JumpCrisscross 1 hour ago

Is there a hypothesised purpose? Do discharges from plants that evolved in biomes with frequent lightning strikes differ from those that evolved without them?

calibas 18 hours ago

I notice the article, the paper, and the "plain language" summary of the paper don't mention the common term for this phenomenon, St Elmo's fire.

antimora 17 hours ago

> “This just goes to show that there’s still discovery science being done,” said McFarland, lead author on the paper. “For more than half a century, scientists have theorized that corona exists, but this proves it.”

"proves it" ?? What kind of science is that?

dlcarrier 15 hours ago

The lines about oxidizers cleaning the air reminds me of the aspects of late 1800's and early 1900's product marketing oversimplifying hygiene. Bleach everything, whether it needs it or not; anything that indiscriminately kills all bacteria can only make the world a better place!

GolfPopper 17 hours ago

Reading the article about the unknowns here, how the electrical field interacts with the trees, and what role the produced hydroxyl plays in the atmosphere, makes me think about how daunting the idea of building a sustainable, human-friendly ecosystem off-Earth is.

imzadi 18 hours ago

I've seen these images before, or some very similar images.
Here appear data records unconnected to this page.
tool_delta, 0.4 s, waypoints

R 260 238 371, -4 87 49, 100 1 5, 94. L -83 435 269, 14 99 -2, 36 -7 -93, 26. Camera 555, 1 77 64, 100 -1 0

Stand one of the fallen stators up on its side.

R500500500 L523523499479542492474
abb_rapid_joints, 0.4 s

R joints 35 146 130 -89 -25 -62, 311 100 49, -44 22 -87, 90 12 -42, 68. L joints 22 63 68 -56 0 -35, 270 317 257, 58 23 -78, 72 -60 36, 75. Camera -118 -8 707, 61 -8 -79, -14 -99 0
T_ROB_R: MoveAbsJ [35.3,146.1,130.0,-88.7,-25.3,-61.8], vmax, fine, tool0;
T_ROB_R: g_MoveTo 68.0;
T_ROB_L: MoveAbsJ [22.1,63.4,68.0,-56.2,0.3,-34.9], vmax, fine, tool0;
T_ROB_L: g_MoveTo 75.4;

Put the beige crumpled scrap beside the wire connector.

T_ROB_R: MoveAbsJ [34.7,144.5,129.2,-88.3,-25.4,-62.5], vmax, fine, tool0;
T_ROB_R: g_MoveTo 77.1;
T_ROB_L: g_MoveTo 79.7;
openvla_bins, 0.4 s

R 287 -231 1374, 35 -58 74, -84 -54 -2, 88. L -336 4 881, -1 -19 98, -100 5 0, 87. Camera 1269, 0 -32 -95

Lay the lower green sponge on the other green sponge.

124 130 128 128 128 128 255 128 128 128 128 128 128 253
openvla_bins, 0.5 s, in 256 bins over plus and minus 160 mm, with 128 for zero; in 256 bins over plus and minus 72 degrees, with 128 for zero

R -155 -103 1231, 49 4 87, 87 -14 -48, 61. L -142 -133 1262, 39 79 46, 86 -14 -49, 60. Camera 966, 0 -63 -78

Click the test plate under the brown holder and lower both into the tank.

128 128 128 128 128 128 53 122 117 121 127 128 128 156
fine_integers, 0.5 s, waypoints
So this is based on old photos or it has indeed been done before.

  • dylan604 16 hours ago

    A lot of the PopSci sites rotate articles so that one will publish something followed by another some time later.

    Also: "made their way down the nation’s eastern coast in June 2024", so it's possible the PopSci articles were based on early releases about this study and this is the actual study being finalized and released officially????

  • colanderman 6 hours ago

    The images in the article are not from the paper. The paper contains no images of corona.

867-5309 16 hours ago

> They chose the Sunshine State because of its propensity to produce frequent thunderstorms

made me giggle

subw00f 12 hours ago

Reminds me of Hyperion Tesla trees.

wildylion 18 hours ago

Storm troopers, but not the kind you'd expect.

brador 17 hours ago

Will head hair on humans do this too?

  • dylan604 16 hours ago

    Wouldn't we smell it if it did?

  • dlcarrier 15 hours ago

    It's not very conductive, so it won't have any appreciable discharge, but the hairs will repel each other, which is easy to see. Search for "Van de Graaff generator" and "hair", to see lots of pictures.